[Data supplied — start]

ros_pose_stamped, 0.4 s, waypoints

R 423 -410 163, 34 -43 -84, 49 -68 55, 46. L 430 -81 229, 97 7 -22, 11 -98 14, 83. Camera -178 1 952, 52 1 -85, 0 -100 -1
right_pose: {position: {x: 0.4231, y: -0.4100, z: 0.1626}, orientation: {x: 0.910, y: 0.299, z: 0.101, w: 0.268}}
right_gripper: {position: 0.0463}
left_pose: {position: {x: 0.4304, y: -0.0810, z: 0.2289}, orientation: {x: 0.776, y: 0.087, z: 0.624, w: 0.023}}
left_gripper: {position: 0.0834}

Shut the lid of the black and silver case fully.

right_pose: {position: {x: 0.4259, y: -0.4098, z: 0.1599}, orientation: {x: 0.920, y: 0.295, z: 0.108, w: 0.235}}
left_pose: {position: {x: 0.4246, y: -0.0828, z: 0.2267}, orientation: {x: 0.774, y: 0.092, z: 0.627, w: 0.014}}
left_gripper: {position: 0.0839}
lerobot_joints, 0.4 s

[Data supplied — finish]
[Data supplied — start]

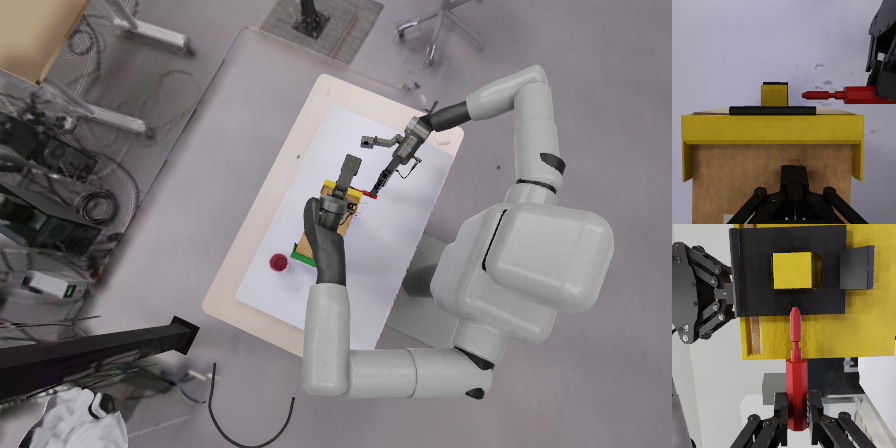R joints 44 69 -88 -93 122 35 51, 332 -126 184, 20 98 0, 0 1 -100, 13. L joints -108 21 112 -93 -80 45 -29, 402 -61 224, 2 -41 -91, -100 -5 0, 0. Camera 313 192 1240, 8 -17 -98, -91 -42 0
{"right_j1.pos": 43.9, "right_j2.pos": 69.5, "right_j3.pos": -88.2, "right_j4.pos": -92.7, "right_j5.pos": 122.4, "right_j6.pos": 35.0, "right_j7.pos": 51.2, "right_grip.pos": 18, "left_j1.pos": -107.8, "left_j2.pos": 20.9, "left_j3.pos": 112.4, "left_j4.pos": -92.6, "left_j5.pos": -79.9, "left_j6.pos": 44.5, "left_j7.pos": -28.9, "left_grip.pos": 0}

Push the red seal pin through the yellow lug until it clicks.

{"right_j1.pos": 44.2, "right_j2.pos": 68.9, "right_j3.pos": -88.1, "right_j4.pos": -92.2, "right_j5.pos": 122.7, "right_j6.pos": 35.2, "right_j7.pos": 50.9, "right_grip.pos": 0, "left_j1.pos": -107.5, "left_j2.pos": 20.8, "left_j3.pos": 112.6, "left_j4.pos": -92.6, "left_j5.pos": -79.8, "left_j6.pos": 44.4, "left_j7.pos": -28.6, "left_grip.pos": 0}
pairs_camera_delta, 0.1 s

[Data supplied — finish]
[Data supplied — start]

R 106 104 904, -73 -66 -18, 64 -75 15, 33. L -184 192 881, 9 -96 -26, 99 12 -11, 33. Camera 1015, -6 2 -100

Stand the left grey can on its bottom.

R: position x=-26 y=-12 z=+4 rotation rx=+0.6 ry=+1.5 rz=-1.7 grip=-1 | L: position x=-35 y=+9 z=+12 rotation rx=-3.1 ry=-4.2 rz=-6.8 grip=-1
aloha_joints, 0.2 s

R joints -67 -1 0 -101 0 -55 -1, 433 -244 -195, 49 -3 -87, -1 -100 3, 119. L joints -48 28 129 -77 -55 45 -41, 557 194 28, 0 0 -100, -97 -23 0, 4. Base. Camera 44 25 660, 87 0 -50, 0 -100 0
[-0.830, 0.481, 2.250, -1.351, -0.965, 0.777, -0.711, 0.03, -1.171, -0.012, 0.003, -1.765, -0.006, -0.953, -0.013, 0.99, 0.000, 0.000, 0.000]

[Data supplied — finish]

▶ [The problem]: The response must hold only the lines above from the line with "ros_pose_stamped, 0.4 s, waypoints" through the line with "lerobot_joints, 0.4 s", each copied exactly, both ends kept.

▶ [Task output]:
ros_pose_stamped, 0.4 s, waypoints

R 423 -410 163, 34 -43 -84, 49 -68 55, 46. L 430 -81 229, 97 7 -22, 11 -98 14, 83. Camera -178 1 952, 52 1 -85, 0 -100 -1
right_pose: {position: {x: 0.4231, y: -0.4100, z: 0.1626}, orientation: {x: 0.910, y: 0.299, z: 0.101, w: 0.268}}
right_gripper: {position: 0.0463}
left_pose: {position: {x: 0.4304, y: -0.0810, z: 0.2289}, orientation: {x: 0.776, y: 0.087, z: 0.624, w: 0.023}}
left_gripper: {position: 0.0834}

Shut the lid of the black and silver case fully.

right_pose: {position: {x: 0.4259, y: -0.4098, z: 0.1599}, orientation: {x: 0.920, y: 0.295, z: 0.108, w: 0.235}}
left_pose: {position: {x: 0.4246, y: -0.0828, z: 0.2267}, orientation: {x: 0.774, y: 0.092, z: 0.627, w: 0.014}}
left_gripper: {position: 0.0839}
lerobot_joints, 0.4 s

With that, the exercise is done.